Sejarah Australia Agricultural Company, AACo, berawal tahun 1824 dengan berdiri sebagai perusahaan pengembangan lahan bantuan British Parliement Crown Grant seluas 1.000.000 acre (sekitar 400 ribu hektar) di wilayah Port Stephens, New South Wales. Pada tahun 1831 sapi jantan Shorthorn diimpor dari Inggris untuk mengembangkan bisnis ternak. Pada tahun 1850, meskipun terjadi kekeringan, depresi, dan kehilangan banyak stok, jumlah domba perusahaan telah meningkat menjadi 114.118 ekor. Jumlah sapi menjadi 8.306 ekor. Jumlah kuda menjadi 1.436 ekor. Selama Perang Dunia I terjadi kekurangan tenaga kerja yang besar terutama untuk produksi wol sehingga perusahaan beralih dari domba untuk meningkatkan produktivitas ternaknya. Maka dimulailah proses penjualan ladang ternak selatan dan bergerak ke utara, membeli ladang ternak Headingly Station di Urandangie Queensland pada tahun 1916 dan Avon Downs di Northern Territory pada tahun 1921. Pada akhir Perang Dunia Kedua, AACo menjadi perusahaan khusus ternak sapi dan pada tahun 1950-an ternak sapi Santa Gertrudis diperkenalkan. Pada tahun 1980-an, sapi Braham diperkenalkan ke lahan barudi kawasan Gulf, Australia. Pada tahun 1990, agregasi Goonoo dibentuk dan dikembangkan di Queensland Tengah, dan pada tahun 1994, tempat penggemukan berkapasitas 17.500 didirikan. Juga pada tahun 1994, dilakukan pembelian stasiun penangkaran Austral Downs di Northern Territory. Tahun 2006, AACo membeli peternakan Westholme, yang menandakan langkah serius bisnis daging sapi bermerek. Tahun 2014, AACo membuka Livingstone Beef, sebuah pabrik pemrosesan daging sapi canggih di selatan Darwin.

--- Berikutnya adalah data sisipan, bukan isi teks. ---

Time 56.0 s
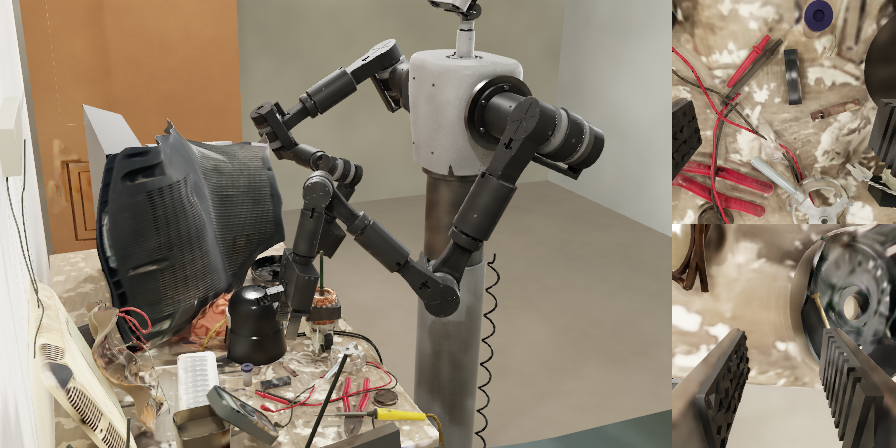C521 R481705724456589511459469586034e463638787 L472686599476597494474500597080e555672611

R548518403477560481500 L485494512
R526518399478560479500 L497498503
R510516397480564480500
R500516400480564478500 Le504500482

Saat ini, AACo fokus pada produksi produk daging sapi premium untuk ekspor dan konsumsi domestik. Daging sapi kami memberi makan lebih dari 1.000.000 orang di seluruh dunia setiap hari.
&&&
Rp 31,6 triliun. Itulah angka hasil kajian ekonomi kurban yang diselenggarakan oleh Direktorat Kajian dan Pengembangan ZIS DSKL BAZNAS. Kajian yang hasilnya dipublikasikan pada bulan Juni 2022 ini menarik sekali. Bahwa ibadah kurban, sebagaimana juga ibadah-ibadah lain, selalu memunculkan potensi ekonomi. Ibadah haji dan umrah memunculkan bisnis hotel, penerbangan, katering, kain ihram, dan sebagainya. Ibadah salat memunculkan potensi bisnis sajadah, mukena, sarung, peci, dan sebagainya. Demikian juga ibadah kurban. Memunculkan potensi ekonomi yang tidak kecil.

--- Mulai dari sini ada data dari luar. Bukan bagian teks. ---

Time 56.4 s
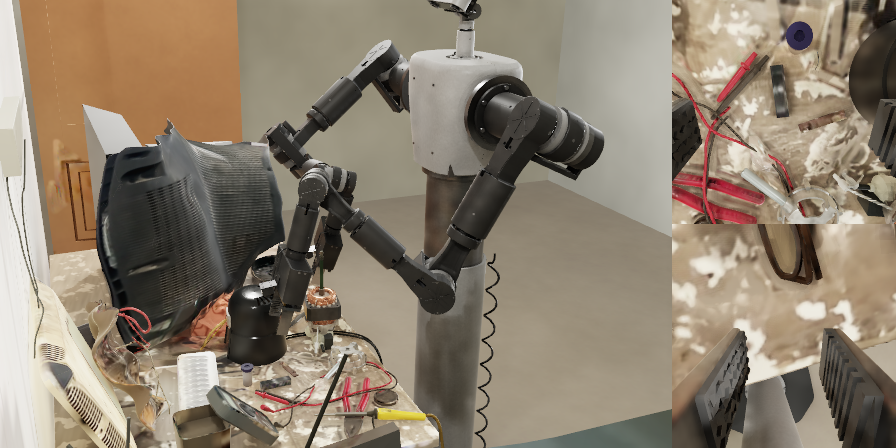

Lebih lanjut kajian BAZNAS menyebut, potensi ekonomi kurban terdiri dari kebutuhan binatang kurban terdiri kebutuhan kambing sebesar 1,6 juta ekor dan sapi sebesar 521 ribu ekor. Keduanya masing-masing bernilai Rp 9,3 triliun dan Rp 22,3 triliun. Pertanyaannya, siapa yang bisa memerangkap potensi sebesar itu? Data BPS menyebut bahwa nilai impor daging sapi dari Australia tahun 2021 bernilai USD 389 juta alias IDR 5,7 triliun.
Di atas saya menuliskan sejarah sebuah perusahaan peternakan sapi. Australian Agricultural Company alias AACo namanya. Sejarah tersebut saya ambil langsung dari web resmi perusahaan yang telah tercatat di Australia Stock Exchange ini. Perusahaan tertua Australia yang masih beroperasi hingga kini ini melaporkan omzet sebesar AUD 662 juta alias IDR 6,5 triliun. Omzet didukung oleh persediaan sapi yang berjumlah sekitar 382 ribu ekor. Laporan tahunan juga menyebut bahwa ekspor sapi dan daging sapi adalah salah satu sumber pendapatan perusahaan.

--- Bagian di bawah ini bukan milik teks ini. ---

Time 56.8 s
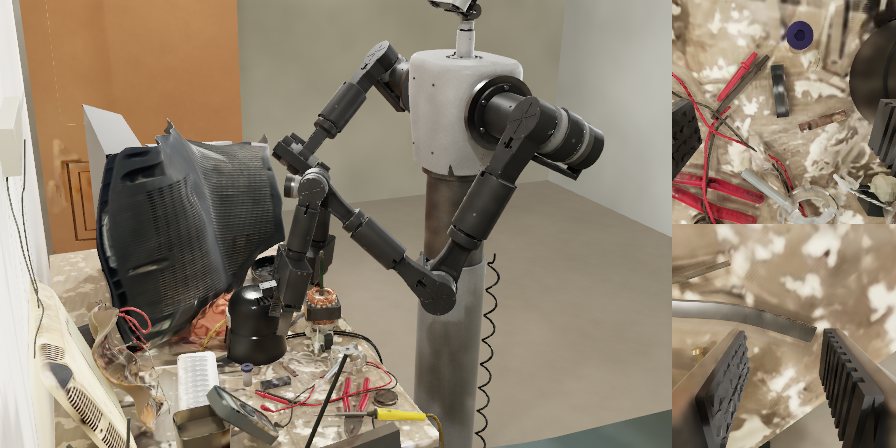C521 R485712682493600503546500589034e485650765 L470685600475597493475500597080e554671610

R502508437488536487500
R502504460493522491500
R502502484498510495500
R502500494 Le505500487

Apa yang menarik? Bahkan perusahaan peternakan sapi dengan nilai pasar sekitar IDR 9 triliun itu pun belum mampu memenuhi seluruh potensi kebutuhan sapi di negeri ini. Nilai impor sapi atau daging sapi dari Australia hanya berkontribusi 44% dari total nilai impor sapi atau daging sapi negeri ini.

Apa artinya? Masih ada potensi untuk hadirnya perusahaan peternakan sapi sekelas AACo atau bahkan lebih besar lagi di Indonesia. Kita mesti belajar dari perusahaan yang tahun lalu mampu menggaji direktur utama (CEO)-nya sebesar Rp 10 miliar ini. Cermati pelajaran-pelajaran penting dari sejarah 199 tahun eksistensi AACo. Pelajaran bahwa membangun perusahaan bukan pekerjaan sehari dua hari. Pelajaran bahwa perusahaan peternakan besar butuh lahan luas ratusan ribu hektar. Pelajaran bahwa dukungan pemerintah terhadap lahan yang luas adalah bagian penting dari fondasi perusahaan. Pelajaran bahwa perusahaan peternakan besar juga membutuhkan modal yang besar yang dikumpulkan dari banyak investor dan karenanya mesti hadir di lantai bursa. Pelajaran bahwa perusahaan besar butuh SDM tangguh sehingga juga membutuhkan gaji yang besar. Dan yang paling penting adalah pelajaran bahwa bisnis sapi besar tidak bisa dilakukan oleh perorangan. Hanya korporasi yang bisa melakukannya. Kita juga bisa!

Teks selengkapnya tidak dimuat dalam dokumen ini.